Sec. 1.163-13 [Amended]
Par. 3. Section 1.163-13 is amended by:
1. Removing the ``T'' from the reference ``Sec. 1.1275-
7T(f)(1)(ii)'' in the next to the last sentence in paragraph (e)(2).
2. Removing the ``T'' from the reference ``Sec. 1.1275-7T'' in the
last sentence in paragraph (e)(2).
Sec. 1.171-3 [Amended]
Par. 4. Section 1.171-3 is amended by:
1. Removing the ``T'' from the reference ``Sec. 1.1275-
7T(f)(1)(i)'' in the next to last sentence in paragraph (b).
2. Removing the ``T'' from the reference ``Sec. 1.1275-7T'' in the
last sentence in paragraph (b).
Par. 5. In Sec. 1.1271-0, paragraph (b) is amended by revising the
entry for Sec. 1.1275-7T to read as follows:
Sec. 1.1271-0 Original issue discount; effective date; table of
contents.
* * * * *
(b) * * *
* * * * *
Sec. 1.1275-7 Inflation-indexed debt instruments.
* * * * *
Sec. 1.1275-4 [Amended]
Par. 6. Section 1.1275-4 is amended by removing the ``T'' from the
reference ``Sec. 1.1275-7T'' in paragraph (a)(2)(vii).
Sec. 1.1275-7T [Redesignated as Sec. 1.1275-7]
Par. 7. Section 1.1275-7T is redesignated as Sec. 1.1275-7 and the
language ``(temporary)'' is removed from the section heading.
Sec. 1.1286-2T [Redesignated as Sec. 1.1286-2]
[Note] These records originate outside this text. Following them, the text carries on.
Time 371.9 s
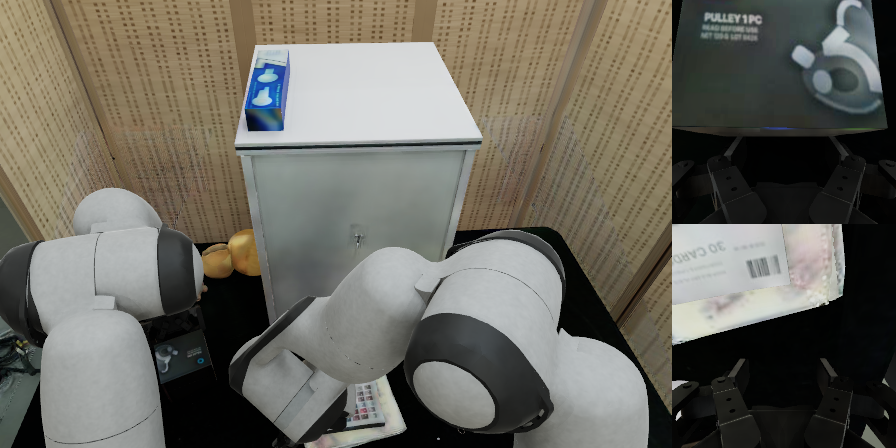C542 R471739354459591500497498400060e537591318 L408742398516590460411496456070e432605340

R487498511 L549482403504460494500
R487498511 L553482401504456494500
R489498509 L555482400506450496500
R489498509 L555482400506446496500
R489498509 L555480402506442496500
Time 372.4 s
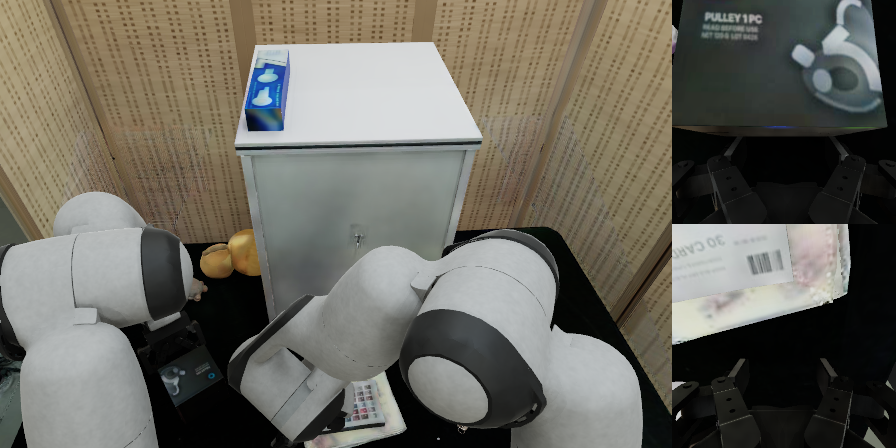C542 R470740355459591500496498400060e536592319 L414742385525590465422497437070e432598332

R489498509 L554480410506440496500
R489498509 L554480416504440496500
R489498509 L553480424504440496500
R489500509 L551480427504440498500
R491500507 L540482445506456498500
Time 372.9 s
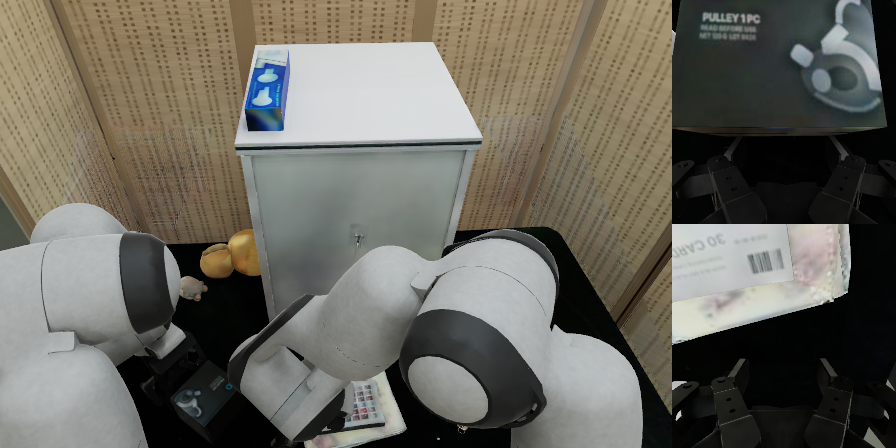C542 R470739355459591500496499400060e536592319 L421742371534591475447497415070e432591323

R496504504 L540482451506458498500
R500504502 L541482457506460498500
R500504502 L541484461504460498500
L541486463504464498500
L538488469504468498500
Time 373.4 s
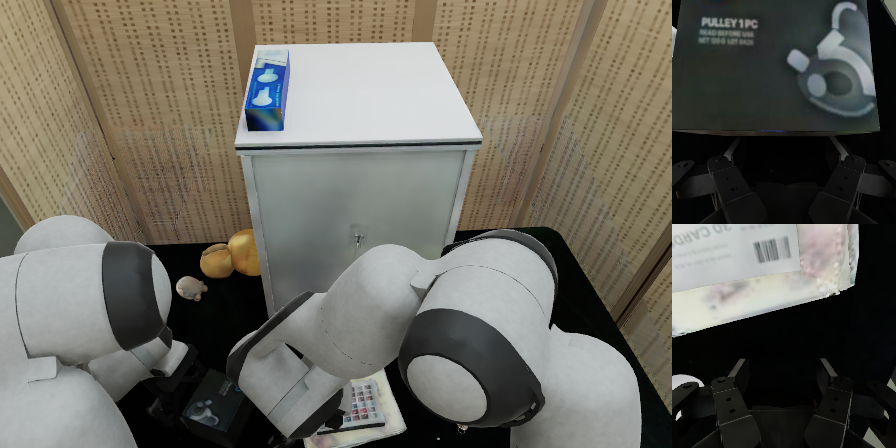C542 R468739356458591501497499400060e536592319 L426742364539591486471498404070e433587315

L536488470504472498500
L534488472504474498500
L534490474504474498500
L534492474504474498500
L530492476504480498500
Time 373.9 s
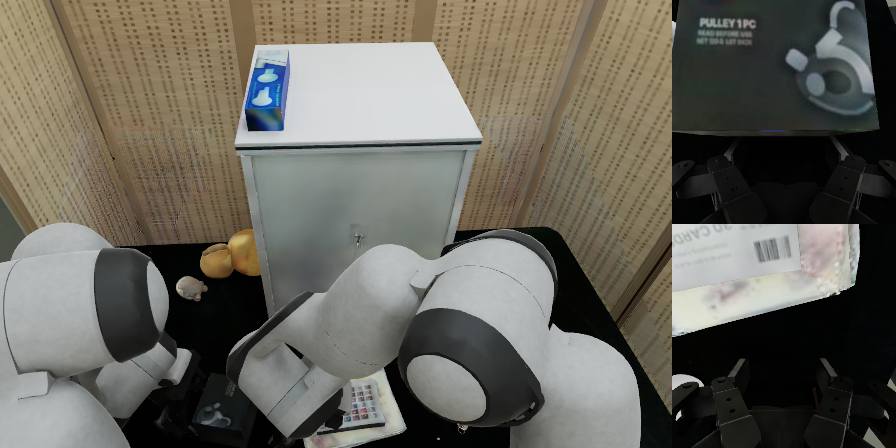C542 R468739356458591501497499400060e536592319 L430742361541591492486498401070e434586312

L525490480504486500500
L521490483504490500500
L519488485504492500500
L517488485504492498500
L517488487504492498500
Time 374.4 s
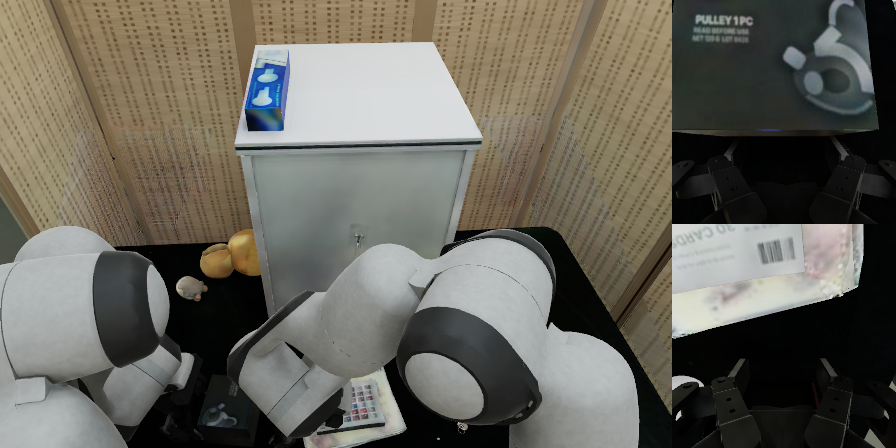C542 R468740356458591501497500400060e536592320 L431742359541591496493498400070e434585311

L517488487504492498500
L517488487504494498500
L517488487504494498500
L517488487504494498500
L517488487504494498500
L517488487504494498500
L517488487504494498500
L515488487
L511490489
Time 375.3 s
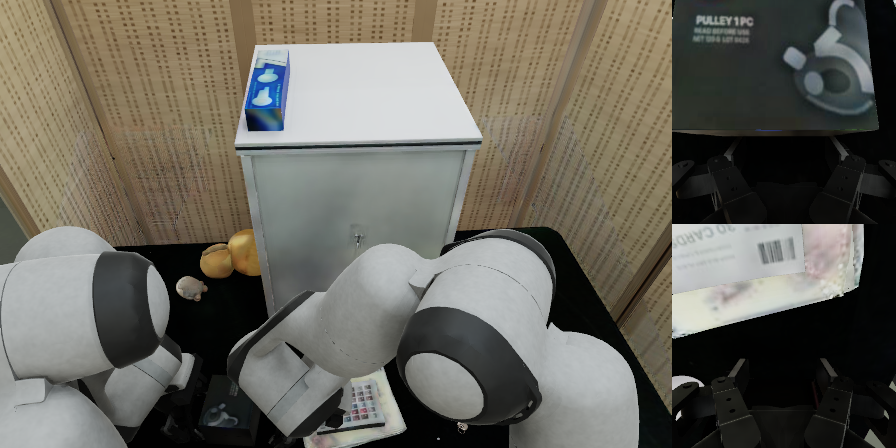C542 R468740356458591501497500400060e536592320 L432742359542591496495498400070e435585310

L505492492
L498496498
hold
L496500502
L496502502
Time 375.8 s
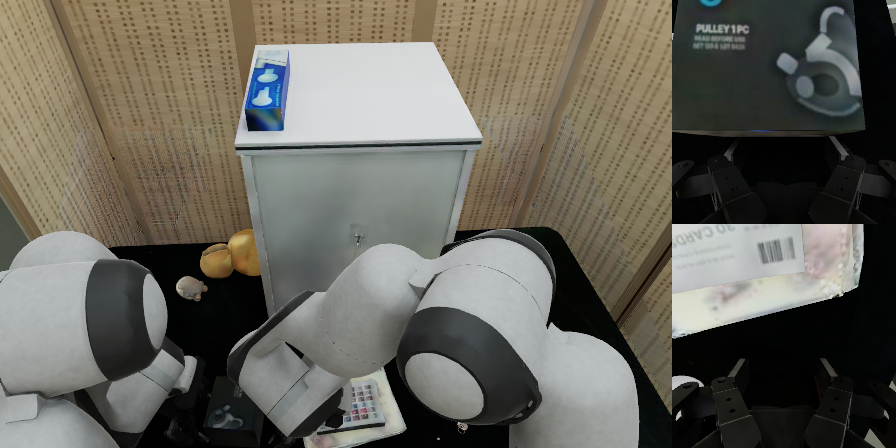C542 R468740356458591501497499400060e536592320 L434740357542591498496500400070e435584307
Par. 8. Section 1.1286-2T is redesignated as Sec. 1.1286-2 and the
language ``(temporary)'' is removed from the section heading.
Par. 9. Newly designated Sec. 1.1286-2 is amended by removing the
``T'' from the reference ``Sec. 1.1275-7T(e)''.
Robert E. Wenzel,
Deputy Commissioner of Internal Revenue.
Approved: August 25, 1999.
Jonathan Talisman,
Deputy Assistant Secretary of the Treasury.